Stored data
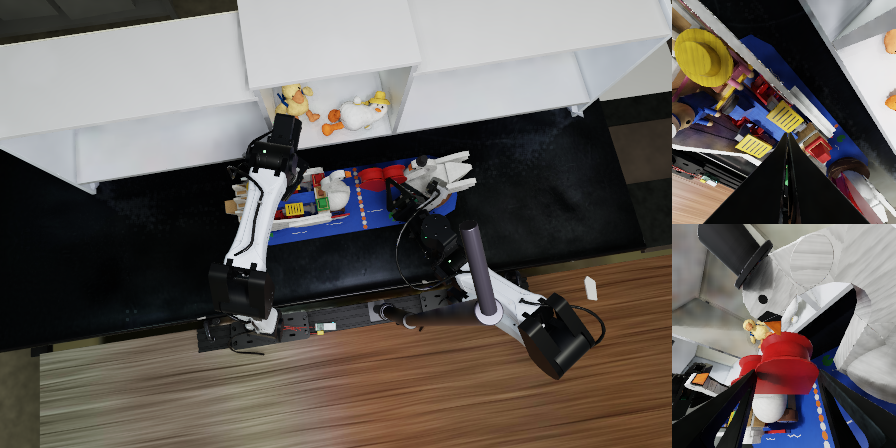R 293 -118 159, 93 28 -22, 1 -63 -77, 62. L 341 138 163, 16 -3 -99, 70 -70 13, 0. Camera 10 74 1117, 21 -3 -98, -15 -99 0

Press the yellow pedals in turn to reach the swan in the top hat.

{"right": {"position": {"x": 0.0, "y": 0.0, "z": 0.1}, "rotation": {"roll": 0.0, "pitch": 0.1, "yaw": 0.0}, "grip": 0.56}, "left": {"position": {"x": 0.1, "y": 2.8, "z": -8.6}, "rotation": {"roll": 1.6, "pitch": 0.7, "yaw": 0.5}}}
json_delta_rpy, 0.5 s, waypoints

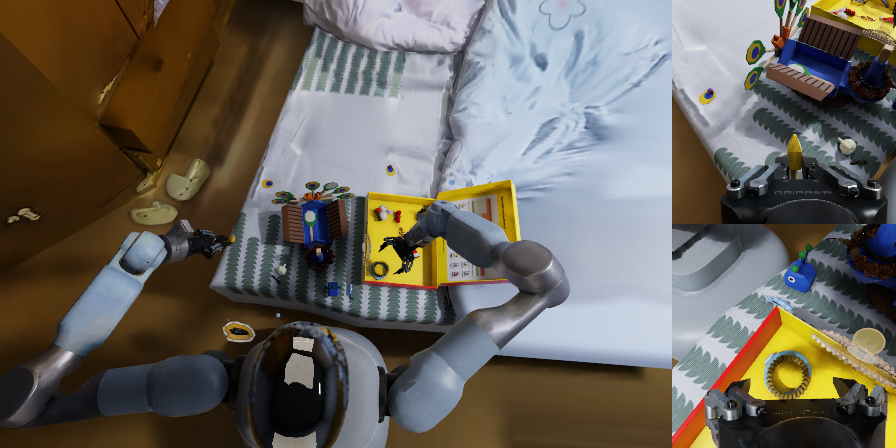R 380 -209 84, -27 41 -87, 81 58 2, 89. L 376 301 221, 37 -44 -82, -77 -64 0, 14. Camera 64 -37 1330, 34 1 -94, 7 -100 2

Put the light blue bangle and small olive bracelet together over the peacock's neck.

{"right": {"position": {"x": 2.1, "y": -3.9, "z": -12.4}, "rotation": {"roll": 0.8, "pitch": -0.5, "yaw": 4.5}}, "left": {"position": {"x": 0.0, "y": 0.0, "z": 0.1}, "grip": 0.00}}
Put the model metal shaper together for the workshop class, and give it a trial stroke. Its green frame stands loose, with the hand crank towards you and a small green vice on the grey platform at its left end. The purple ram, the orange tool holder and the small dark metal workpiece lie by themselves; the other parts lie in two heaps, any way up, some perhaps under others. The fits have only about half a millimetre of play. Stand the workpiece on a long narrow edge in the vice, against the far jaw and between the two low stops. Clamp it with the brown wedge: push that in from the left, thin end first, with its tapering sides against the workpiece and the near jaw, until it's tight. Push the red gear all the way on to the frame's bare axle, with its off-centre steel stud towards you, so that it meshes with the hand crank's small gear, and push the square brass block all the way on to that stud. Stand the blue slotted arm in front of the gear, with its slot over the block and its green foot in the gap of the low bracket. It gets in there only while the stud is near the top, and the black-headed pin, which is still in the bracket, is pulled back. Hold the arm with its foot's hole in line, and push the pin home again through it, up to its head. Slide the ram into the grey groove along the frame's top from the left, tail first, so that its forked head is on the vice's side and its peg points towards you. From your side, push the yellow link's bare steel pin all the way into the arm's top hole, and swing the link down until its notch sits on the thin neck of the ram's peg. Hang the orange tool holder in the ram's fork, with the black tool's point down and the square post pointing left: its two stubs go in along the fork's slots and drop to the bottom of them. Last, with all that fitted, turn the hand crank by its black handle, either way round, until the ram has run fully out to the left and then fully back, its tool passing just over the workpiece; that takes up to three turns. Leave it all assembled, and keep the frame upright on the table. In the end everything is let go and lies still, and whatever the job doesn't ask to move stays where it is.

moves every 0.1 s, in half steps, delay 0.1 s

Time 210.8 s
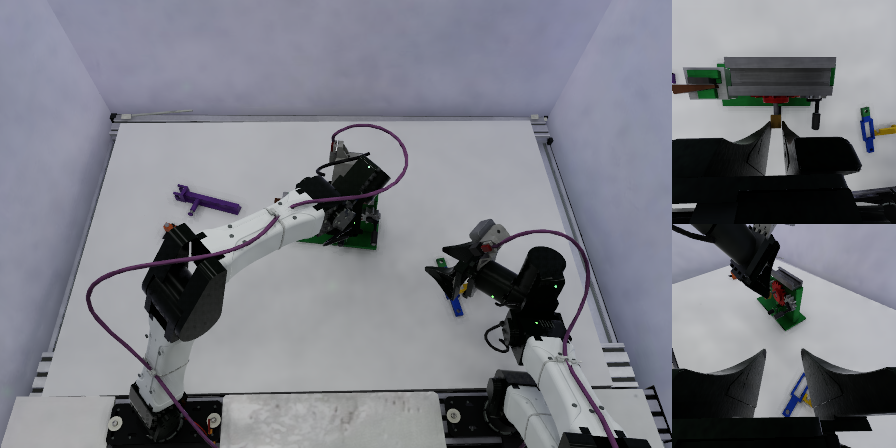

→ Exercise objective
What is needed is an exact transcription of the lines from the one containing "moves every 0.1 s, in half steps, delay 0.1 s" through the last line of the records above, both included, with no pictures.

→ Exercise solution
moves every 0.1 s, in half steps, delay 0.1 s

Time 210.8 s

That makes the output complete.